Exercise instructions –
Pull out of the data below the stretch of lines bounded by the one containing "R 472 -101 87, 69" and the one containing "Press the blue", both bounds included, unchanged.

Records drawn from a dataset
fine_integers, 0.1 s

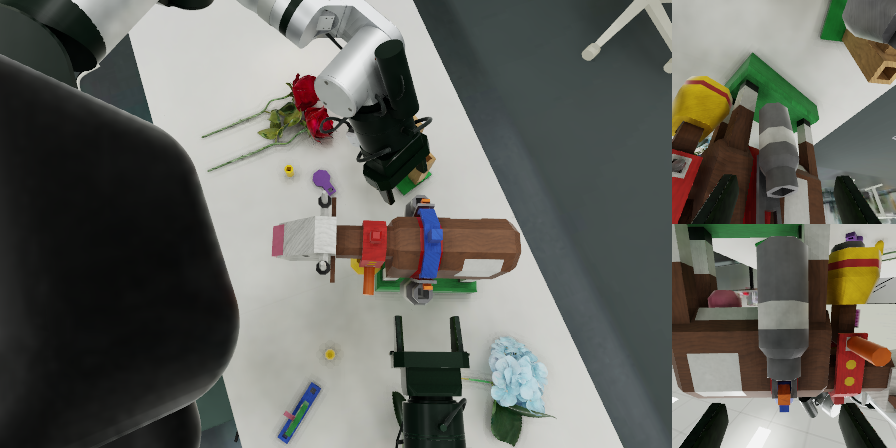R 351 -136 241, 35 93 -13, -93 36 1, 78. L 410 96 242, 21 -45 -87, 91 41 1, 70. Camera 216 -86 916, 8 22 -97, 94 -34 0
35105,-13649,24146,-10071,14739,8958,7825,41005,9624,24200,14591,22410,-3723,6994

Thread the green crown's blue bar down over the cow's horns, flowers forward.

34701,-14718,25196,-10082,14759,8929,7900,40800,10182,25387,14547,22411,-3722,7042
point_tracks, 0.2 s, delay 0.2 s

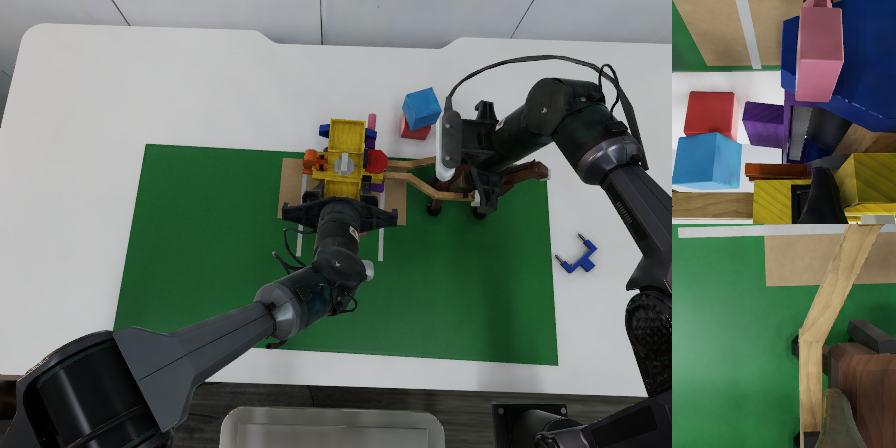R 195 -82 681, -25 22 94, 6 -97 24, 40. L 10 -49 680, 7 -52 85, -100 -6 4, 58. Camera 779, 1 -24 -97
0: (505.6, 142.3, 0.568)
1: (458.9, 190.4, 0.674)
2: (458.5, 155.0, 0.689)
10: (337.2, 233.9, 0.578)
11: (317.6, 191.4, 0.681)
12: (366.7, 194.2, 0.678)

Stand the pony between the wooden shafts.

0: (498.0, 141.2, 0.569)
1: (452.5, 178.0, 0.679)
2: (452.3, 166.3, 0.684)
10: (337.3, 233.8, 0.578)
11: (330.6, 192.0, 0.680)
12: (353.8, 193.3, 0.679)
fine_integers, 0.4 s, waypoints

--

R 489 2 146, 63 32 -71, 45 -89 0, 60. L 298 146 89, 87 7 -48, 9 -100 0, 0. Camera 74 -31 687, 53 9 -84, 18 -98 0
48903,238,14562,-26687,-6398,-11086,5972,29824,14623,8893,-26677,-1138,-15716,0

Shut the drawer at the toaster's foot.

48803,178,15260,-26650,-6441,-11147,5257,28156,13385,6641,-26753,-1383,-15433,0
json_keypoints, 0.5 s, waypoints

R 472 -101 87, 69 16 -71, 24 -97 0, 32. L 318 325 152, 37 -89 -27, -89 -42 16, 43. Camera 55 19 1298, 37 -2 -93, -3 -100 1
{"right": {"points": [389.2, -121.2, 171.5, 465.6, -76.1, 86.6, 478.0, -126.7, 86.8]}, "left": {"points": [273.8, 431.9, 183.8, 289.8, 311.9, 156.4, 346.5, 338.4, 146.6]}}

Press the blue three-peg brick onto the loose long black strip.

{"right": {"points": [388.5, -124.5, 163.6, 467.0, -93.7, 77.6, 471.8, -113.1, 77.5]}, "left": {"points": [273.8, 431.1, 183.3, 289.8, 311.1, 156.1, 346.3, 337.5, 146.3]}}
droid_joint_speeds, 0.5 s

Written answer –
R 472 -101 87, 69 16 -71, 24 -97 0, 32. L 318 325 152, 37 -89 -27, -89 -42 16, 43. Camera 55 19 1298, 37 -2 -93, -3 -100 1
{"right": {"points": [389.2, -121.2, 171.5, 465.6, -76.1, 86.6, 478.0, -126.7, 86.8]}, "left": {"points": [273.8, 431.9, 183.8, 289.8, 311.9, 156.4, 346.5, 338.4, 146.6]}}

Press the blue three-peg brick onto the loose long black strip.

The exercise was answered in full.